馬子に衣装ですよ?
あれから、何日かに一度、真紘から電話がかかってくるようになった。仕事が終わったころを見計らってかけてきてくれる。それが嬉しいようで、そうでない自分自身に戸惑いを隠せないでいた。
「そういえば、昨日、正式に薫との婚約解消になったよ」
「本当によかったんですか? 好かれる人と一緒にいた方が……」
「杉崎さんは意外と残酷だね? 好かれていない人との結婚生活を苦しまないわけがないだろ? 薫とはすぐに破綻してたよ」
「……そうですか。あっ、会社から電話なので、すみません」
そういって、真紘からの電話を切る。清々しいほど、薫との婚約解消を喜ぶ真紘のことを冷たいと感じてしまった。ただ、真紘の言っていることもわかるので、私の話になる前に電話を切った。
……考える時間をくれるとは言ったけど、真紘社長のことを好きになれるのかな? 憧れ以上になる気がしないし、さっきの薫さんとのことを聞くと、このまま流されるようにお付き合いすることは、怖い気がする。
ぼんやりと部屋の外を見ながら、真紘のことを考えていた。自身の将来にも関わってくることだと思うと、今まで以上に考えなくてはと強く思った。
しばらくすると、本当に透から電話がかかってきた。終業時間が終わってからの電話なんて珍しい。「もしもし」と電話にでれば、聞きなれた声が受話器の向こうから聞こえてくる。
「もう寝てた?」
「いえ、真紘社長と電話を」
「……アイツ、本当に杉崎のことを好きなんだな?」
「どうなんでしょう? 私には、真紘社長のことがわからない部分も多くて」
「まぁ、幼馴染としていうなら、あんな優良物件は、俺以外ならアイツしかいないとだけ言っておこう。ずっと杉崎を探していたことも知ってはいたんだけど、まさかまさかだよ」
「そうでしたか。それで、社長は何か私に用だったんじゃ?」
電話をしてきた要件を聞くと、透の父の会社が創立記念パーティーをするらしく、私にも出席をしてほしいというお願いであった。大手企業のそんな場に、私は似つかわしくないと申し出を断ったのだが、真紘とのことを考えるなら、俺たちが住む世界を見ておいた方がいいと言われた。
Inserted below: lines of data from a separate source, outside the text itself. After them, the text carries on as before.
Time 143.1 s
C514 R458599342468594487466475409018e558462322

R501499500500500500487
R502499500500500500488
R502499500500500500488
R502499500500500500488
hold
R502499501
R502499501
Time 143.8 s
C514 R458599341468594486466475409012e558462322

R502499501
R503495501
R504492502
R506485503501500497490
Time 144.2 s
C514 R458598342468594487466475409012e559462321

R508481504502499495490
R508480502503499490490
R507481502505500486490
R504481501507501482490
「……私、元々そういう世界には憧れもないし、普通の人と普通に恋愛をして、その延長上に結婚が出来ればいいなって思っているんですけど……」
「杉崎が言いたいことはわかる。俺も同じだから。ただな、杉崎は真紘と関係がなかったとしても、社長秘書になった時点で、そういう世界にすでに足を踏み入れている。それは、自覚した方がいい」
「どういうことですか?」
「当日わかるよ」
そういって透は電話を切っていく。私には何のことかさっぱりわからず、モヤモヤとしたものを抱えたままベッドへと潜り込んだ。今までなら、何か困ったことがあれば透に話していたのだが、今回は透からの話だ。自分で考えるしかないと諦めた。
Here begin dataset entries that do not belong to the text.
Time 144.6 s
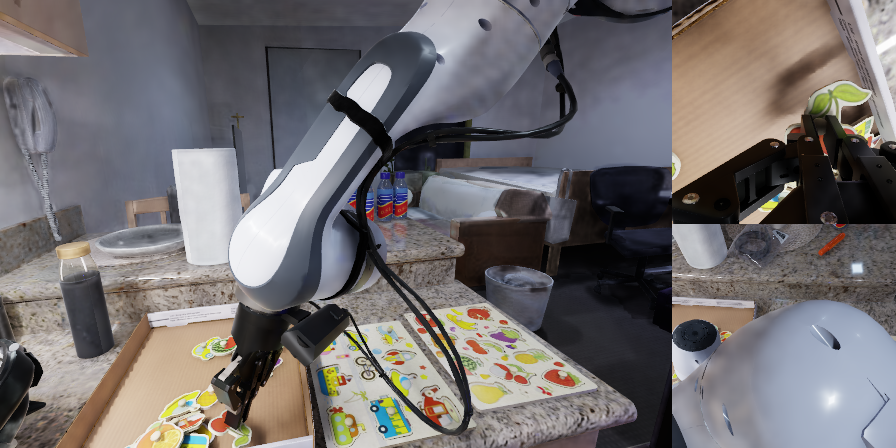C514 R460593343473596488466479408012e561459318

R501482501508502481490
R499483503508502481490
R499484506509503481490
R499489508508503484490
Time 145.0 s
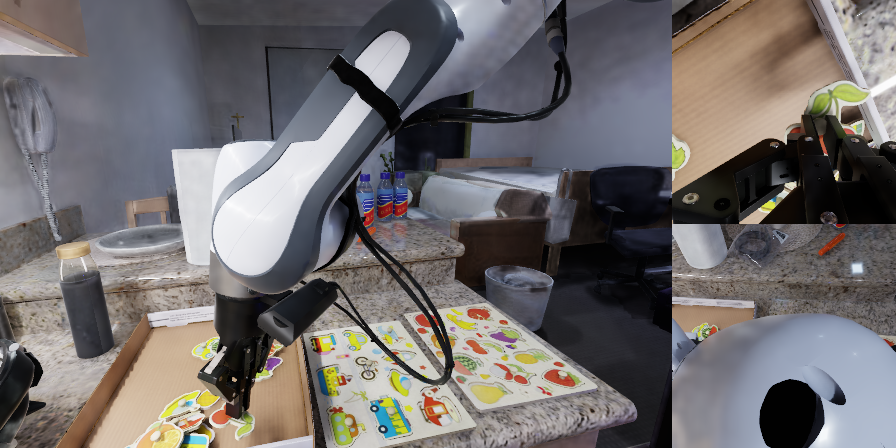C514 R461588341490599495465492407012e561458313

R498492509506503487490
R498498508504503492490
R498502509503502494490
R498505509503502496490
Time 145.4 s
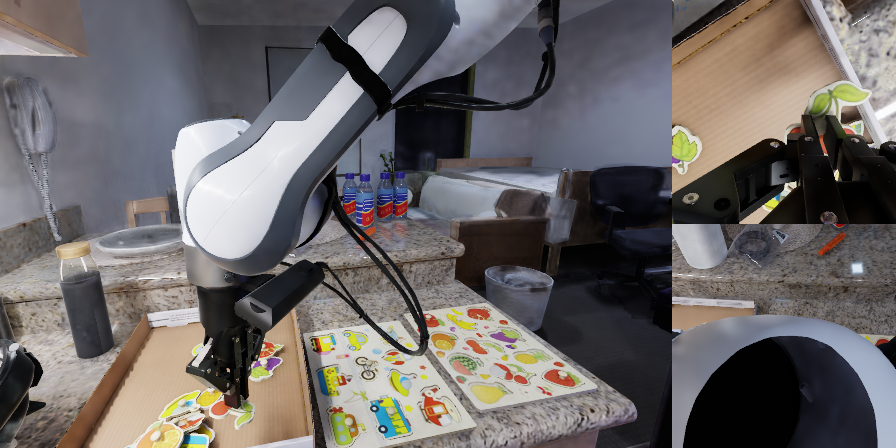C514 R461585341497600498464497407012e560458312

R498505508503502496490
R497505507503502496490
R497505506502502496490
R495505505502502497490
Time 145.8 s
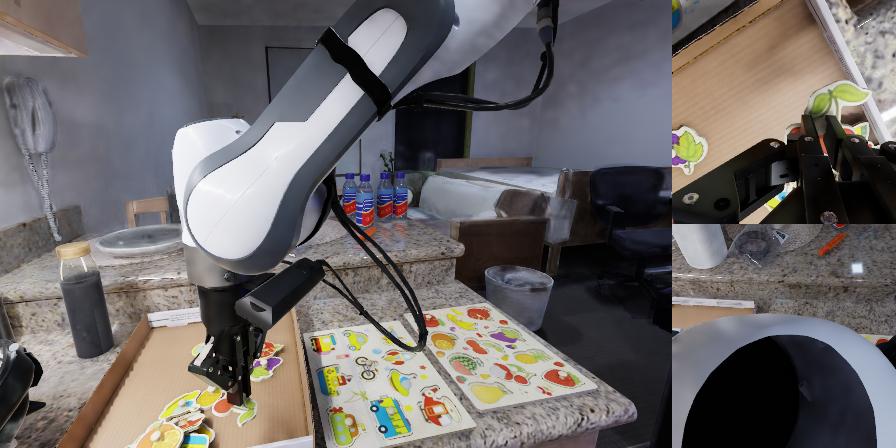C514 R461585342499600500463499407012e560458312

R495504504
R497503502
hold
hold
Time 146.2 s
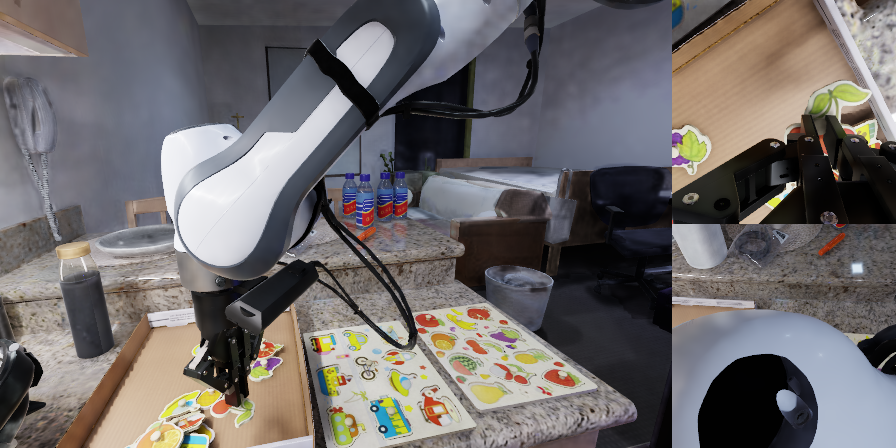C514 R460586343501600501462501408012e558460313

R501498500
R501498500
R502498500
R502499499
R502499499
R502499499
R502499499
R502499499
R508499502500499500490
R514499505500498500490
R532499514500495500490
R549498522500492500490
……私の知らないところで、何が起こっているのかしら?
真っ暗ななか、眠れぬまま夜を明かす。休日なので少し寝坊をして昼過ぎに起きたころ、玄関のチャイムが鳴る。特に何か配送物があるわけでもなかったので、何だろう? と、配達員に聞けば、透からの贈り物だった。
……何? 社長からの……?
開けて見ると、中にはドレスが入っている。大人っぽい紺のドレスに宝飾品、靴や鞄など一式が入っている。荷物が届いたとき、スマホにメッセージが届いた。美容院の予約まで透が手配していた。
「社長! 家にドレスが届いたんですけど!」
電話をかければ、私の開口一番を聞いて透は大笑いしている。こちらはそれどころじゃないと思っているのに酷い話だ。
「届いたんだな。よかった。昨日、言ってたパーティーが次の休みだから用意しておいた。それを着て会場に来てほしい」
「……どういうことですか?」
「言わないよ。当日来てくれないと俺も困るから……ドタキャンはなしな?」
「……わかりました。でも、私……こんなドレスとか宝飾品とか……馬子に衣装ですよ?」
「そんなことないさ。俺が杉崎のために選んだんだから。着てきてください。じゃあ、あとは明日。ちょっと用事があって、実家に帰ってきているんだ」
「そうだったんですね! すみません……突然、電話してしまって」
「杉崎からなら、いつでも構わないよ。じゃあ、また月曜に」
電話が終わり、私は化粧箱に入っているそれらを見た。次の休日に着るのなら、皺は取っておかないといけない。ハンガーにかけると、ますます、そのドレスが部屋と合っていないことに苦笑いをした。
「……私、きっと……ドレスに着られるわね」
ため息をつきながら、私は一通り並べてみることにした。美しいそのドレスを見れば、住む世界が違う人なんだと改めて透や真紘のことを考えた。